A pre-determined protocol was used to determine which patients should be referred to the diabetologist, which resulted in all patients with STDR being referred to the dedicated diabetic physician clinic. An alternate strategy of only referring patients with suboptimal diabetes control or management could be considered, as recommended by the UK Royal College of Ophthalmologists; however, key information, such as HbA1c and current medical management, is often unknown or unavailable [36, 37]. Ultimately, ophthalmologists need to weigh advice from both the Royal College of Ophthalmologists and Diabetes UK against their knowledge of the capacity of local services when deciding which patients would benefit most from specialist input in their diabetes care.
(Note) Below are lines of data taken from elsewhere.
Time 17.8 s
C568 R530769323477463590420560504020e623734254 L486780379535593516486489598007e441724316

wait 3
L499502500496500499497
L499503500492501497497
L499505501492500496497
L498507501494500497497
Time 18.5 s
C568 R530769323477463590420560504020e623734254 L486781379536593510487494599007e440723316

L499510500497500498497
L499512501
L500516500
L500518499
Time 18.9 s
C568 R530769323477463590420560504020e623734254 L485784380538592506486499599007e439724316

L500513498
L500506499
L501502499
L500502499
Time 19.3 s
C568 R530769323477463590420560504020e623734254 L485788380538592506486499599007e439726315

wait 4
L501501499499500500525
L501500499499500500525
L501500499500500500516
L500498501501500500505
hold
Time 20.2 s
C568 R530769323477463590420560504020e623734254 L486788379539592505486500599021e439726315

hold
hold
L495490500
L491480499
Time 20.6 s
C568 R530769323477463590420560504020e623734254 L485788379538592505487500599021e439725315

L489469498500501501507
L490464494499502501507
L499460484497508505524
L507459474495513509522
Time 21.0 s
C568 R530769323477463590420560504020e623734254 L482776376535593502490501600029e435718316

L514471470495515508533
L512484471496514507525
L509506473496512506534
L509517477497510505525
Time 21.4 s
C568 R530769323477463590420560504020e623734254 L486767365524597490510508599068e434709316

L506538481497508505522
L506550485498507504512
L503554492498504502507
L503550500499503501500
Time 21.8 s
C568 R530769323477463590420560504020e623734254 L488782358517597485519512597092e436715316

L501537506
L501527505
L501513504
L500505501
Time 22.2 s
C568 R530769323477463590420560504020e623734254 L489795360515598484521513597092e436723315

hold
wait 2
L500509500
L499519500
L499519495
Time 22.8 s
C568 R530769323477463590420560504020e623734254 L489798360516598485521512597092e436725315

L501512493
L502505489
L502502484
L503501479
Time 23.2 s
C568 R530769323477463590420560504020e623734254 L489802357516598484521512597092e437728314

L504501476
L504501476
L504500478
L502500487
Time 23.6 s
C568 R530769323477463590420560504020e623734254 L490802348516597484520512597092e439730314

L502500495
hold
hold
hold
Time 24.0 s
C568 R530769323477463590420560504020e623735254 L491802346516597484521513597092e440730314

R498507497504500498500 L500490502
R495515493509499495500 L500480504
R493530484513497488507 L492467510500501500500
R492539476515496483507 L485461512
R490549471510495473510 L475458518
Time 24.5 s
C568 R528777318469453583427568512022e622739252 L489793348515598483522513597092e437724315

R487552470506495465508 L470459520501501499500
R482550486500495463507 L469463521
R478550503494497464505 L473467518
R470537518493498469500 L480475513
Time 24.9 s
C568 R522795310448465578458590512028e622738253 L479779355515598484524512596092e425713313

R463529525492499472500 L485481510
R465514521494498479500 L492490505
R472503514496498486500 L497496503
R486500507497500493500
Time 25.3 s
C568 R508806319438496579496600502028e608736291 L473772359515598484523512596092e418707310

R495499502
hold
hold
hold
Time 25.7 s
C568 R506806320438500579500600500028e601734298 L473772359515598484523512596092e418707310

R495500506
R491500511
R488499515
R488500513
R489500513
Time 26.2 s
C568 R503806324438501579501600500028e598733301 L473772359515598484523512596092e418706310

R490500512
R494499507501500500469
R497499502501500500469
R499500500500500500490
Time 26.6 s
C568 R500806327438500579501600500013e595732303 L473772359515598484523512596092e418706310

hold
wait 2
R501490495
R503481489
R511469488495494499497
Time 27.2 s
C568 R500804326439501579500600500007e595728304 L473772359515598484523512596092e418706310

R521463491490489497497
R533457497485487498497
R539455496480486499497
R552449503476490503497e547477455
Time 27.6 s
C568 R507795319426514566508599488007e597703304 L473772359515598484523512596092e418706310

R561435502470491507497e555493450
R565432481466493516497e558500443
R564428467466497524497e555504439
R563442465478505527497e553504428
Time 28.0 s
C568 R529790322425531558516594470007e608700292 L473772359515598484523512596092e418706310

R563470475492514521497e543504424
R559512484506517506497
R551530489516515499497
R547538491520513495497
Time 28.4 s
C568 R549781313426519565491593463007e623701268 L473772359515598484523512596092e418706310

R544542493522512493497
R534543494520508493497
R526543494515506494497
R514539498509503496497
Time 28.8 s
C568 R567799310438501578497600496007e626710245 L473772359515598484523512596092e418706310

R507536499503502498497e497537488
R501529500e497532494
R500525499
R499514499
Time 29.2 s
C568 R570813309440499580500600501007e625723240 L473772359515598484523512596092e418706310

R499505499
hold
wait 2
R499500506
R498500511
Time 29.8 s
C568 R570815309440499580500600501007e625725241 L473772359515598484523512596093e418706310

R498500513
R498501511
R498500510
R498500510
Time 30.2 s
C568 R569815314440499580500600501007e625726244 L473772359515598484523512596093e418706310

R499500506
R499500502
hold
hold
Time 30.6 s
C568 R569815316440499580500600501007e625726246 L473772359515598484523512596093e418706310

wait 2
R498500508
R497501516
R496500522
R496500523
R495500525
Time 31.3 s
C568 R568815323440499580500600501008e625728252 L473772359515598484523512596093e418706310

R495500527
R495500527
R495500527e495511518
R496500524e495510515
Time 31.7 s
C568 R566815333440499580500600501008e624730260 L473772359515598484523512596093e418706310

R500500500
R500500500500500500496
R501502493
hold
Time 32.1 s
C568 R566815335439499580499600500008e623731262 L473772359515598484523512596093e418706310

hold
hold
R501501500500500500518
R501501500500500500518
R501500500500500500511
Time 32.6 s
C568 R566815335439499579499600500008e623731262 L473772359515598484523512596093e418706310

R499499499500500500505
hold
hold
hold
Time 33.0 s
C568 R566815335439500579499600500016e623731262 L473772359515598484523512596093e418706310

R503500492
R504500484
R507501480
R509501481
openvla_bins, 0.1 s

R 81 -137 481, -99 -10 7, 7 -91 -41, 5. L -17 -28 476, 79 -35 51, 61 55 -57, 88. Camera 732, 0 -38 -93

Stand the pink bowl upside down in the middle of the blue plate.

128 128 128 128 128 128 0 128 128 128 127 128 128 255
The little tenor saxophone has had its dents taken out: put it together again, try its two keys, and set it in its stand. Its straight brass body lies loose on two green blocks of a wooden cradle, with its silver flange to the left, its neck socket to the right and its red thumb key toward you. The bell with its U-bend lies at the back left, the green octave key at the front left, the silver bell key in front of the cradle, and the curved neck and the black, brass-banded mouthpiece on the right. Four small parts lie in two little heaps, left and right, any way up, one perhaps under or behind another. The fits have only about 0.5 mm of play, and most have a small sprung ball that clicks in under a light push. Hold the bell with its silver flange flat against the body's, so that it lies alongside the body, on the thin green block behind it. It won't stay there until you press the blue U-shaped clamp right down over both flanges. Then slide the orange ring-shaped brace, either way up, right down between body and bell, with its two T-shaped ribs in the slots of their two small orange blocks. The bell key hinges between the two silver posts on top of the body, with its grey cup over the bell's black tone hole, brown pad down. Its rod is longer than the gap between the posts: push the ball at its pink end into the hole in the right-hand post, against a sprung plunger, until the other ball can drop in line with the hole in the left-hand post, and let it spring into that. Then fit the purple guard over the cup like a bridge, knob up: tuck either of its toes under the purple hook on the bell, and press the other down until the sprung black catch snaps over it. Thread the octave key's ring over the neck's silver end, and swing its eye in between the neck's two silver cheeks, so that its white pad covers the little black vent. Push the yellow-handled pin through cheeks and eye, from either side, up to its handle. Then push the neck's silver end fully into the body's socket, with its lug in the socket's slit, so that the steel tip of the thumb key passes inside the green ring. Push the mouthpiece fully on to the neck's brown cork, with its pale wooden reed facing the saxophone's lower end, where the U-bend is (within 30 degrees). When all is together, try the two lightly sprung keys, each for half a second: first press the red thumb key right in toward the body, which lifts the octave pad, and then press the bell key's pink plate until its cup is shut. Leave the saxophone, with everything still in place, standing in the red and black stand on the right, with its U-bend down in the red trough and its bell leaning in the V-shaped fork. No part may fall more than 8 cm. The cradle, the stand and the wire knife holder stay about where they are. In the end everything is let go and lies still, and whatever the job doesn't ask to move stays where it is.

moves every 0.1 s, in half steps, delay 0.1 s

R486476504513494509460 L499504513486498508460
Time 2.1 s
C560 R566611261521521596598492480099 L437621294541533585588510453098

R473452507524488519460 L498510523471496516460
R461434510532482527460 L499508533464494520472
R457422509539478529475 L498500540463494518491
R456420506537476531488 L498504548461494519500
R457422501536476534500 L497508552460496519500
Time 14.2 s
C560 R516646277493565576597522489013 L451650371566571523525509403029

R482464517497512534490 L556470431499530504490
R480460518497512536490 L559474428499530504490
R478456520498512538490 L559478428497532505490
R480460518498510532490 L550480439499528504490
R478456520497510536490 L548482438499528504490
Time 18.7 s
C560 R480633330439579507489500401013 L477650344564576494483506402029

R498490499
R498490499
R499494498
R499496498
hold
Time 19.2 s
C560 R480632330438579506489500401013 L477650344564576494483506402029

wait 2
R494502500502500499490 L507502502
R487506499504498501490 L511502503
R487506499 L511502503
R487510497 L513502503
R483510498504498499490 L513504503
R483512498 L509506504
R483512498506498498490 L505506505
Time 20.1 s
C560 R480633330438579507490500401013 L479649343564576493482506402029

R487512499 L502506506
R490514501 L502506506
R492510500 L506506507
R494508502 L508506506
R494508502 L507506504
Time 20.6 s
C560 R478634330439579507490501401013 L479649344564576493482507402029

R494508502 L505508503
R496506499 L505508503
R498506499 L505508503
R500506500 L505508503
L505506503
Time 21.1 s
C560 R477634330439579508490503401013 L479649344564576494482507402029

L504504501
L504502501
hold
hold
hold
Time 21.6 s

Improved collaboration with GPs and local protocols could prevent unnecessary referrals and enhance monitoring of modifiable risk factors in patients with STDR such that early specialist input can be achieved as required.

Failure to attend outpatient appointments is a particularly prevalent issue in the diabetic population and is associated with poorer outcomes [38, 39]. Of the 54 patients referred by our eye department to the diabetic retinopathy clinic, 22 failed to attend their initial clinic appointment. One study found that the presence of major diabetic complications was associated with improved clinic attendance [40]. Only three of the 32 patients who presented to the diabetic retinopathy for their initial appointment failed to attend their first follow up appointment after 12 months, possible due to an increased understanding of the importance of improvements to their systemic control.

A strength of the study was our ability to access data from both the eye department and the diabetes clinics. Limiting factors include the retrospective nature of our study and our small sample size. The longest period of follow-up data was from the first clinic appointment up to 12 months following the initial visit. The availability of additional follow-up data was limited due to the high turnover of patients in the clinic. Patients who require longer term follow-up are referred to a general diabetes clinic for ongoing management, and those who are on maximal medical therapy are discharged to the care of their GP with the option of re-referral if required.

Conclusion

We have shown that a large proportion of patients with STDR have sub-optimal medical management of their diabetes. A collaborative approach between primary care physicians, diabetes specialists, and ophthalmologists is needed to provide optimal therapies. Strategies to maximize attendance should be carefully considered. We would recommend that all eye departments should develop protocols for referring patients with STDR for specialist diabetes input.